- Developer: 4HEAD Studios
- Publisher: Activision
- Platform: Microsoft Windows 98/ME/2000/XP
- Release: USA: September 28, 2004;
- Genre: Business simulation game
- Mode: Single-player

= Mall of America Tycoon =

Mall of America Tycoon is a business simulation game developed by 4HEAD Studios and published by Activision and released on September 28, 2004, for Windows. The goal is to successfully create and run a mall based on the real Mall of America in Bloomington, Minnesota. The player must manage the income, store contracts, and special event days. However, unlike other tycoon games, there is a way to win a freeplay game.

==Gameplay==
The player starts out with an empty mall, on which they must develop their mall. Options for building include the normal stores and restaurants, but also other items commonly found in malls, such as benches and small plant life. The mall must be developed in such a way that it is profitable, which in turn lets the player add more items. For example, the player can schedule promotions such as the Day of Discounts to draw more people into the mall. Also, a new attraction at Camp Snoopy, the large amusement park in the center of the mall can help attract more people to the mall.

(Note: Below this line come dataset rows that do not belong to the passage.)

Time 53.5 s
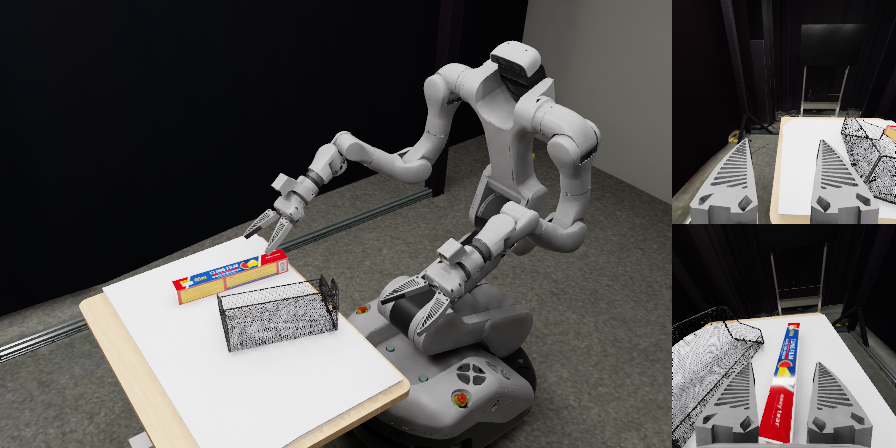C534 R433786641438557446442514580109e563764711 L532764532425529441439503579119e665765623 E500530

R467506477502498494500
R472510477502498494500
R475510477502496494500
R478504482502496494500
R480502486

After the player develops the first area sufficiently, another section of the mall is unlocked. There are sixteen sections which need to be developed, and the game is completed when the last one is complete.

==History==
This game is similar to Mall Tycoon, both in concepts and features. However, this game is compatible with Microsoft Windows 2000 and XP, while Mall Tycoon only supports the preceding versions of Windows. Eventually, Mall Tycoon 2 and Mall Tycoon 3 were released to compete for the market. To this day, the production of sequels for both this game and Mall Tycoon has stopped.